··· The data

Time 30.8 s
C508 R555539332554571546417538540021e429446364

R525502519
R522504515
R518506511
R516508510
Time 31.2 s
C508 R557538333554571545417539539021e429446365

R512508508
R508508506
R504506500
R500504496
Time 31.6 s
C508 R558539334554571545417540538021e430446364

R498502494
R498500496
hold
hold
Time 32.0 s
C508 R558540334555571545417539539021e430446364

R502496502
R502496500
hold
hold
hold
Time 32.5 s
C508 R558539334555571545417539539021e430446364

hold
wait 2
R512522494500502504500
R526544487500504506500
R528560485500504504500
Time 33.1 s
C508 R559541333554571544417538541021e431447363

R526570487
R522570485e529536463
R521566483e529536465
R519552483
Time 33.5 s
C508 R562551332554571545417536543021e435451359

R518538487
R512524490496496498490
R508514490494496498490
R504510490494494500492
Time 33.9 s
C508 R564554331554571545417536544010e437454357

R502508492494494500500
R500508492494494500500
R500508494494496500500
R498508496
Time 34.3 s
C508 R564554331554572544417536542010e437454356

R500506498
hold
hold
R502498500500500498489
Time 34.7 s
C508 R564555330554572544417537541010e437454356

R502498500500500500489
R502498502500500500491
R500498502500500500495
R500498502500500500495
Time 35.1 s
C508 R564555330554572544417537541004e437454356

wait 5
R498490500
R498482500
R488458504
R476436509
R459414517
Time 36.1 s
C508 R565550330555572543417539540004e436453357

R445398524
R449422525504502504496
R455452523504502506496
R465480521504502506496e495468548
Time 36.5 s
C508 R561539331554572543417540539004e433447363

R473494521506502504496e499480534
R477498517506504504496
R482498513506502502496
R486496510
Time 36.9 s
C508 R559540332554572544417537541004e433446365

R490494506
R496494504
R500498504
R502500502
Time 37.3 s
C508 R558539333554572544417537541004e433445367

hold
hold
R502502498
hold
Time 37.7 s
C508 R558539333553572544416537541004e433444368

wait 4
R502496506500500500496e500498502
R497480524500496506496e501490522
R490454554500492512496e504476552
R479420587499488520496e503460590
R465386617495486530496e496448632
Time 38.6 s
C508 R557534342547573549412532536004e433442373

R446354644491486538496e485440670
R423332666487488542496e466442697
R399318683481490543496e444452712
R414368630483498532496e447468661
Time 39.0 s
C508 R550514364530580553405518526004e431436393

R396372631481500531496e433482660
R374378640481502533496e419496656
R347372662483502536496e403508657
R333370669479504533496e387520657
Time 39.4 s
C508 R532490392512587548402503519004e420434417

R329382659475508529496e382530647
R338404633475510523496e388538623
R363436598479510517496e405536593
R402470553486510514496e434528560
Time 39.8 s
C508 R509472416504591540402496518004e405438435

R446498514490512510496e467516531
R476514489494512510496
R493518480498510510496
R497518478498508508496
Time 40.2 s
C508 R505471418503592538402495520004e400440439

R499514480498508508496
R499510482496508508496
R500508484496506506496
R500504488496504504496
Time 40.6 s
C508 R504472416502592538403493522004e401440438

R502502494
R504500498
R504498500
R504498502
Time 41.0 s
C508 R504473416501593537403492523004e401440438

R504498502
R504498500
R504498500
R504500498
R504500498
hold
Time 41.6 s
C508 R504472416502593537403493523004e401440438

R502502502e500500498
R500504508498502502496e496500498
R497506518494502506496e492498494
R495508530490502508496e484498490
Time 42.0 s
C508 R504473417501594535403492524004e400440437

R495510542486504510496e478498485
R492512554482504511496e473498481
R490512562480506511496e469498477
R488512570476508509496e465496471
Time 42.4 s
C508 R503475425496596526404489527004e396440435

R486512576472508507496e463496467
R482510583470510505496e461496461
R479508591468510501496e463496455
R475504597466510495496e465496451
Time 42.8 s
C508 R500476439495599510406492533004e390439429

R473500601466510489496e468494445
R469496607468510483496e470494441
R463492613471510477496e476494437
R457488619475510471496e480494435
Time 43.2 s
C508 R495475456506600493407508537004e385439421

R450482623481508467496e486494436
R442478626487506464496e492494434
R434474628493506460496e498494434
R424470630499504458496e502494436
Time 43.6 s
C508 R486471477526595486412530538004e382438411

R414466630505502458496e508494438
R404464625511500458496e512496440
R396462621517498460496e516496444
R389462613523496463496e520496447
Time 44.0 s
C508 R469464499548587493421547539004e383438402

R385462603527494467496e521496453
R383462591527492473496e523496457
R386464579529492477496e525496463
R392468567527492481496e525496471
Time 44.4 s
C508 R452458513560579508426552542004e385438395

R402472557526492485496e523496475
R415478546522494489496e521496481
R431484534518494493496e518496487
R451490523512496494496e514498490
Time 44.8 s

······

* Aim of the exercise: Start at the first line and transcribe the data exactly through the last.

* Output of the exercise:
Time 30.8 s
C508 R555539332554571546417538540021e429446364

R525502519
R522504515
R518506511
R516508510
Time 31.2 s
C508 R557538333554571545417539539021e429446365

R512508508
R508508506
R504506500
R500504496
Time 31.6 s
C508 R558539334554571545417540538021e430446364

R498502494
R498500496
hold
hold
Time 32.0 s
C508 R558540334555571545417539539021e430446364

R502496502
R502496500
hold
hold
hold
Time 32.5 s
C508 R558539334555571545417539539021e430446364

hold
wait 2
R512522494500502504500
R526544487500504506500
R528560485500504504500
Time 33.1 s
C508 R559541333554571544417538541021e431447363

R526570487
R522570485e529536463
R521566483e529536465
R519552483
Time 33.5 s
C508 R562551332554571545417536543021e435451359

R518538487
R512524490496496498490
R508514490494496498490
R504510490494494500492
Time 33.9 s
C508 R564554331554571545417536544010e437454357

R502508492494494500500
R500508492494494500500
R500508494494496500500
R498508496
Time 34.3 s
C508 R564554331554572544417536542010e437454356

R500506498
hold
hold
R502498500500500498489
Time 34.7 s
C508 R564555330554572544417537541010e437454356

R502498500500500500489
R502498502500500500491
R500498502500500500495
R500498502500500500495
Time 35.1 s
C508 R564555330554572544417537541004e437454356

wait 5
R498490500
R498482500
R488458504
R476436509
R459414517
Time 36.1 s
C508 R565550330555572543417539540004e436453357

R445398524
R449422525504502504496
R455452523504502506496
R465480521504502506496e495468548
Time 36.5 s
C508 R561539331554572543417540539004e433447363

R473494521506502504496e499480534
R477498517506504504496
R482498513506502502496
R486496510
Time 36.9 s
C508 R559540332554572544417537541004e433446365

R490494506
R496494504
R500498504
R502500502
Time 37.3 s
C508 R558539333554572544417537541004e433445367

hold
hold
R502502498
hold
Time 37.7 s
C508 R558539333553572544416537541004e433444368

wait 4
R502496506500500500496e500498502
R497480524500496506496e501490522
R490454554500492512496e504476552
R479420587499488520496e503460590
R465386617495486530496e496448632
Time 38.6 s
C508 R557534342547573549412532536004e433442373

R446354644491486538496e485440670
R423332666487488542496e466442697
R399318683481490543496e444452712
R414368630483498532496e447468661
Time 39.0 s
C508 R550514364530580553405518526004e431436393

R396372631481500531496e433482660
R374378640481502533496e419496656
R347372662483502536496e403508657
R333370669479504533496e387520657
Time 39.4 s
C508 R532490392512587548402503519004e420434417

R329382659475508529496e382530647
R338404633475510523496e388538623
R363436598479510517496e405536593
R402470553486510514496e434528560
Time 39.8 s
C508 R509472416504591540402496518004e405438435

R446498514490512510496e467516531
R476514489494512510496
R493518480498510510496
R497518478498508508496
Time 40.2 s
C508 R505471418503592538402495520004e400440439

R499514480498508508496
R499510482496508508496
R500508484496506506496
R500504488496504504496
Time 40.6 s
C508 R504472416502592538403493522004e401440438

R502502494
R504500498
R504498500
R504498502
Time 41.0 s
C508 R504473416501593537403492523004e401440438

R504498502
R504498500
R504498500
R504500498
R504500498
hold
Time 41.6 s
C508 R504472416502593537403493523004e401440438

R502502502e500500498
R500504508498502502496e496500498
R497506518494502506496e492498494
R495508530490502508496e484498490
Time 42.0 s
C508 R504473417501594535403492524004e400440437

R495510542486504510496e478498485
R492512554482504511496e473498481
R490512562480506511496e469498477
R488512570476508509496e465496471
Time 42.4 s
C508 R503475425496596526404489527004e396440435

R486512576472508507496e463496467
R482510583470510505496e461496461
R479508591468510501496e463496455
R475504597466510495496e465496451
Time 42.8 s
C508 R500476439495599510406492533004e390439429

R473500601466510489496e468494445
R469496607468510483496e470494441
R463492613471510477496e476494437
R457488619475510471496e480494435
Time 43.2 s
C508 R495475456506600493407508537004e385439421

R450482623481508467496e486494436
R442478626487506464496e492494434
R434474628493506460496e498494434
R424470630499504458496e502494436
Time 43.6 s
C508 R486471477526595486412530538004e382438411

R414466630505502458496e508494438
R404464625511500458496e512496440
R396462621517498460496e516496444
R389462613523496463496e520496447
Time 44.0 s
C508 R469464499548587493421547539004e383438402

R385462603527494467496e521496453
R383462591527492473496e523496457
R386464579529492477496e525496463
R392468567527492481496e525496471
Time 44.4 s
C508 R452458513560579508426552542004e385438395

R402472557526492485496e523496475
R415478546522494489496e521496481
R431484534518494493496e518496487
R451490523512496494496e514498490
Time 44.8 s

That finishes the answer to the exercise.